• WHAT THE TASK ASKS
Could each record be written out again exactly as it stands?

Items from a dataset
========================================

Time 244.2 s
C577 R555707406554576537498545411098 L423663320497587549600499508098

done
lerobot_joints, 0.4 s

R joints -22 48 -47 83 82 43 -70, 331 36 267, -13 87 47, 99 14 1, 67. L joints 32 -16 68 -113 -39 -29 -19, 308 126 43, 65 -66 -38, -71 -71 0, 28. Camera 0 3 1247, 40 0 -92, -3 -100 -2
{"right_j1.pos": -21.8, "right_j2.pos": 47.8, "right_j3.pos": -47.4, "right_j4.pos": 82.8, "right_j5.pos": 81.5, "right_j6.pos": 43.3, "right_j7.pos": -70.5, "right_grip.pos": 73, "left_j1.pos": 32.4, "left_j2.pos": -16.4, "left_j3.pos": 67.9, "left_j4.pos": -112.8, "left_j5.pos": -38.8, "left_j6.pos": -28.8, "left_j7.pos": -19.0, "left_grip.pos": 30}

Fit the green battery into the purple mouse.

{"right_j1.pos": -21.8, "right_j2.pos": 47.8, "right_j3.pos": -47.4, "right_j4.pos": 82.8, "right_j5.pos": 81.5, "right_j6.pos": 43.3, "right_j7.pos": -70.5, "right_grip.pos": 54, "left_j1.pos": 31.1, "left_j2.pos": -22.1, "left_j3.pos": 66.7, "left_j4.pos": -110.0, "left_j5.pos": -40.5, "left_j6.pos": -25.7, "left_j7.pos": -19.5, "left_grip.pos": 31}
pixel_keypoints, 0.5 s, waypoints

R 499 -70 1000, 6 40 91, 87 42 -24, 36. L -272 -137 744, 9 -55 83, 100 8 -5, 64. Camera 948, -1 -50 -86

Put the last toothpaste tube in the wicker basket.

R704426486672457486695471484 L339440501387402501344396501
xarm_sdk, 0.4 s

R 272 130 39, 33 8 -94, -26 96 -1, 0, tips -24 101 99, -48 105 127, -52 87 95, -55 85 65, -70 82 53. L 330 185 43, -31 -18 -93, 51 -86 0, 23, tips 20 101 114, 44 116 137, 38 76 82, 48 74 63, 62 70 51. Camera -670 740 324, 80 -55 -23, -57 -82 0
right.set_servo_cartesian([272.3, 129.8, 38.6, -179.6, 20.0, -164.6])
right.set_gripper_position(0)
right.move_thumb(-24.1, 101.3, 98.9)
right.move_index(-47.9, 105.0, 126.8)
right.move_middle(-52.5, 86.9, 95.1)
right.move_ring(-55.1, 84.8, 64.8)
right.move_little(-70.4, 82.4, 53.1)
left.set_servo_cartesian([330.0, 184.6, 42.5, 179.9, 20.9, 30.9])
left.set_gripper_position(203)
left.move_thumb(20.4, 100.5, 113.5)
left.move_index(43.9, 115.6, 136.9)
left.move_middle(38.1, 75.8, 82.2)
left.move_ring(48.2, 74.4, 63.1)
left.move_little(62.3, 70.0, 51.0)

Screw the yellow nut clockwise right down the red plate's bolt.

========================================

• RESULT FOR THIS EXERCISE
Time 244.2 s
C577 R555707406554576537498545411098 L423663320497587549600499508098

done
lerobot_joints, 0.4 s

R joints -22 48 -47 83 82 43 -70, 331 36 267, -13 87 47, 99 14 1, 67. L joints 32 -16 68 -113 -39 -29 -19, 308 126 43, 65 -66 -38, -71 -71 0, 28. Camera 0 3 1247, 40 0 -92, -3 -100 -2
{"right_j1.pos": -21.8, "right_j2.pos": 47.8, "right_j3.pos": -47.4, "right_j4.pos": 82.8, "right_j5.pos": 81.5, "right_j6.pos": 43.3, "right_j7.pos": -70.5, "right_grip.pos": 73, "left_j1.pos": 32.4, "left_j2.pos": -16.4, "left_j3.pos": 67.9, "left_j4.pos": -112.8, "left_j5.pos": -38.8, "left_j6.pos": -28.8, "left_j7.pos": -19.0, "left_grip.pos": 30}

Fit the green battery into the purple mouse.

{"right_j1.pos": -21.8, "right_j2.pos": 47.8, "right_j3.pos": -47.4, "right_j4.pos": 82.8, "right_j5.pos": 81.5, "right_j6.pos": 43.3, "right_j7.pos": -70.5, "right_grip.pos": 54, "left_j1.pos": 31.1, "left_j2.pos": -22.1, "left_j3.pos": 66.7, "left_j4.pos": -110.0, "left_j5.pos": -40.5, "left_j6.pos": -25.7, "left_j7.pos": -19.5, "left_grip.pos": 31}
pixel_keypoints, 0.5 s, waypoints

R 499 -70 1000, 6 40 91, 87 42 -24, 36. L -272 -137 744, 9 -55 83, 100 8 -5, 64. Camera 948, -1 -50 -86

Put the last toothpaste tube in the wicker basket.

R704426486672457486695471484 L339440501387402501344396501
xarm_sdk, 0.4 s

R 272 130 39, 33 8 -94, -26 96 -1, 0, tips -24 101 99, -48 105 127, -52 87 95, -55 85 65, -70 82 53. L 330 185 43, -31 -18 -93, 51 -86 0, 23, tips 20 101 114, 44 116 137, 38 76 82, 48 74 63, 62 70 51. Camera -670 740 324, 80 -55 -23, -57 -82 0
right.set_servo_cartesian([272.3, 129.8, 38.6, -179.6, 20.0, -164.6])
right.set_gripper_position(0)
right.move_thumb(-24.1, 101.3, 98.9)
right.move_index(-47.9, 105.0, 126.8)
right.move_middle(-52.5, 86.9, 95.1)
right.move_ring(-55.1, 84.8, 64.8)
right.move_little(-70.4, 82.4, 53.1)
left.set_servo_cartesian([330.0, 184.6, 42.5, 179.9, 20.9, 30.9])
left.set_gripper_position(203)
left.move_thumb(20.4, 100.5, 113.5)
left.move_index(43.9, 115.6, 136.9)
left.move_middle(38.1, 75.8, 82.2)
left.move_ring(48.2, 74.4, 63.1)
left.move_little(62.3, 70.0, 51.0)

Screw the yellow nut clockwise right down the red plate's bolt.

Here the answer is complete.